Cet article est disponible en francais.

For some time now, with the release of the Rx Framework and the reactive/interactive programming, some new features were highlighted through a very good article of Bart De Smet dealing with System.Interactive and the “lazy-caching”.

When using LINQ, one can find two sorts of operators: The “lazy” operators that take elements one by one and forward them when they a requested (Select, Where, SelectMany, First, …), and the operators that I would call “Rendez-vous” for which the entirety of the elements of the enumerators need to be enumerated (Count, ToArray/ToList, OrderBy, …) to produce a result.

 

“Lazy” Operators

Lazy operators are pretty useful as they offer a good performance when it is not required to enumerate all the elements of an enumerable. This can also be useful when it may take a very long time to enumerate each element of an enumerator, and that we only want to get the first few elements.

For instance this :
          [code:c#]

static IEnumerable<int> GetItems()
{
    for (int i = 0; i < 5; i++)
    {
        Console.WriteLine(i);
        yield return i + 1;
    }
}</p>

static void Main()
{
   Console.WriteLine(GetItems().First());
   Console.WriteLine(GetItems().First());
}

[/code]</code>

Will output :

[code:c#]
0
1
0
1

[/code]

Only the first element of the enumerator will be enumerated from GetItems().

However, these operators expose a behavior that is important to know about: Each time they are enumerated, they also enumerate their source again. That could either be a advantage (Enumerating multiple times a changing source) or a problem (enumerating multiple times a resource intensive source).

 

“Rendez-vous” Operators

These operators are also interesting because they force the enumeration of all the elements of the enumerable, and in the particular case of ToArray, this allows the creation of an immutable version of the content of the enumerable. These are useful in conjunction with lazy operators to prevent them to enumerate their source again, when enumerated multiple times.
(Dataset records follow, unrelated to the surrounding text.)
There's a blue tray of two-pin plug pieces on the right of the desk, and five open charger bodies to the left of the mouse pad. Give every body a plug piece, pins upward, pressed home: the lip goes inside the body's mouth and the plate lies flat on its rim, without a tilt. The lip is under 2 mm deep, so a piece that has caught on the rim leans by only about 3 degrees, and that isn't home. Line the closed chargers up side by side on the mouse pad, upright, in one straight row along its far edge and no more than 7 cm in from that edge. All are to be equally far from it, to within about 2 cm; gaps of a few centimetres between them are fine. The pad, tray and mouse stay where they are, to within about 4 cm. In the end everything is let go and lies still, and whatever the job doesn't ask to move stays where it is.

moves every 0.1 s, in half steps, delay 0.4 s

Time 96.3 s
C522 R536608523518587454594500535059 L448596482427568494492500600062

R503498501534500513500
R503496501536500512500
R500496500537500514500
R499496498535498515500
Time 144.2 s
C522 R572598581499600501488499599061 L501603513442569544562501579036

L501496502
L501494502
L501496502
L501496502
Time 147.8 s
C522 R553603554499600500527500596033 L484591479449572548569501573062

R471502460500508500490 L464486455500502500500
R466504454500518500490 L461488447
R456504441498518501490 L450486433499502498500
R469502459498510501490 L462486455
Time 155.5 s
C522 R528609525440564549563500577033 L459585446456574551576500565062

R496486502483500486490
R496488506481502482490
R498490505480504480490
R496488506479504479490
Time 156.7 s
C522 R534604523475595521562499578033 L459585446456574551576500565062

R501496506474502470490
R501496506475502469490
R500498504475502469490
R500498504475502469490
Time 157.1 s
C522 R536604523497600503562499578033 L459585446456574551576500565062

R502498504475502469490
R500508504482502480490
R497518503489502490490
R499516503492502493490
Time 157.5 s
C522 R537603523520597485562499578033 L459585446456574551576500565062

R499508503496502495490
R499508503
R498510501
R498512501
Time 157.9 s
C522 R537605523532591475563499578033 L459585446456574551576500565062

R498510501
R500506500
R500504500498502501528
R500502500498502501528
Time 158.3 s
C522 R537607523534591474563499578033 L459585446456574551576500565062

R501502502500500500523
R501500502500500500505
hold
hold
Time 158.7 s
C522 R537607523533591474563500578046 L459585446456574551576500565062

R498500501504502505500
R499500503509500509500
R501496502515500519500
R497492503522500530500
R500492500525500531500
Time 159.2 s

If we the previous sample, and update it a bit:

[code:c#]
static void Main()
{
   var items = GetItems().ToArray();</p>

   Console.WriteLine(items.Count());
   Console.WriteLine(items.Count());
}

[/code]</code>

We get this result :

[code:c#]
0
1
2
3
4
5
5

[/code]

Because Count() needs to know all the elements of the source enumerator to determine the count.

These operators also enumerate their source with each use, but using ToArray/ToList prevents their result to enumerate the source again.

The case of multiple enumerations

A concrete example of the problem posed by the multiple enumerations is the creation of an enumerable partitionning operator. In this example, we can see that the enumerable passed as the source is used by to "Where" different operators, which implies that the source enumerable will be enumerated twice. Storing the whole content of the source enumerable by means of a ToArray/ToList is possible, but that would be a possible waste of resource, mainly because we can't know if the output enumerable will be enumerated completely (If that is possible, as in the case of an infinite enumerable, ToArray is not applicable).

An intermediate operator between "Lazy" and "Rendez-vous" would be useful.

EnumerableEx.MemoizeAll

The EnumerableEx class brings us an extension, MemoizeAll (built from the Memoization concept), that is just the middle ground we're looking for, and will cache elements from the source enumerator when they are requested. A sort of "lazy" ToArray.

If we take the example of Mark Needham, we would modify it like this :

[code:c#]
var evensAndOdds = Enumerable.Range(1, 10)
                             .MemoizeAll()
                             .Partition(x => x % 2 == 0);

[/code]

In this example, the MemoizeAll does not have a real benefit on the performance side, since Enumerable.Range is not a very expensive operator. But in the case where the source of the "Partition" operator would be a most expensive enumerable, like a Linq2Sql query, the lazy caching could be very effective.

One of the comments suggests that a GroupBy based implementation could be written, but this operator also evaluates the source operator when a group is enumerated. The MemoizeAll is then again appropriate for better performance, but as always, this is a tradeoff between processing and memory.

By the way, Bart de Smeth discusses the part of the elimination of side effects linked the multiple enumeration of enumerables by using Memoize and MemoizeAll, which is not really an issue in the previous example, but is nonetheless a very interesting subject.

 

.NET 4.5 ?

On a side note, I find regrettable that the EnumerableEx extensions did not make their way in .NET 4.0... They are very useful, and not very complex. They may have arrived too late in the development cycle of .NET 4.0... Maybe in .NET 4.5 :)